As a new year begins, many people will be assessing their goals – and for some, those dreams will include first-time home ownership.
If you’re hoping to get on the property ladder this year and buy your first place of your own, then there are things you need to start thinking about now.
Home ownership is no easy feat, as house prices have soared while wages have stayed stagnant, forcing more people to rent at higher sums than a mortgage.
Stamp duty took a break until June 2021, which allowed some first-time buyers to take advantage, but it’s now back. With house prices as they are and hefty deposits required, as well as a pandemic that has made work more precarious, it’s no wonder home ownership feels like a pipe dream for so many.
But it’s still on the horizon for some people. And if that’s you, there are steps to take this year to put yourself in a better financial position by the end of it.
We spoke to Makala Green, 34, a chartered financial planner, about how to get your ducks in a row on the way to home ownership.
We asked Green what things people should be mindful of when looking to buy property, in terms of finance. “Interest rates,” she tells us. “It may not be the first thing you think of when buying a home, but with the latest Bank of England interest rate increase, there will be a hike in mortgage rates. Interest rates play a major factor in how much you pay, so aim to secure a favourable fixed rate.”

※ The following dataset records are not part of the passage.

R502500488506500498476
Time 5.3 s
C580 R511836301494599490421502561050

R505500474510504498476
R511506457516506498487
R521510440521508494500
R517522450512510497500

It’s also important to think about any future impact of the pandemic on your situation, she says. “Think about job security. We are still recovering from an economic downturn due to Covid-19, and times are not yet certain, so it’s important to take measures to ensure mortgage payments are affordable and mortgage cover is available should you be unable to work.”
Green recommends splitting your year into two to refocus your home-buying plans. For those hoping to achieve this goal this year, the best of luck.
It might seem daunting but putting these little steps into practice can take you a long way towards your goal. Disciplining yourself to save a large chunk on your pay cheque can help towards your deposit, for example.
For Chelsea, 24, from Sleaford, buying a a two-bed terraced house outside Lincoln via shared ownership in January 2021 meant being meticulous with her spending.
“I had been looking for a home as I wanted to move out from my mum’s,” she tells HuffPost UK. Chelsea works as a duty manager in a hotel and also runs a side business which helped her save.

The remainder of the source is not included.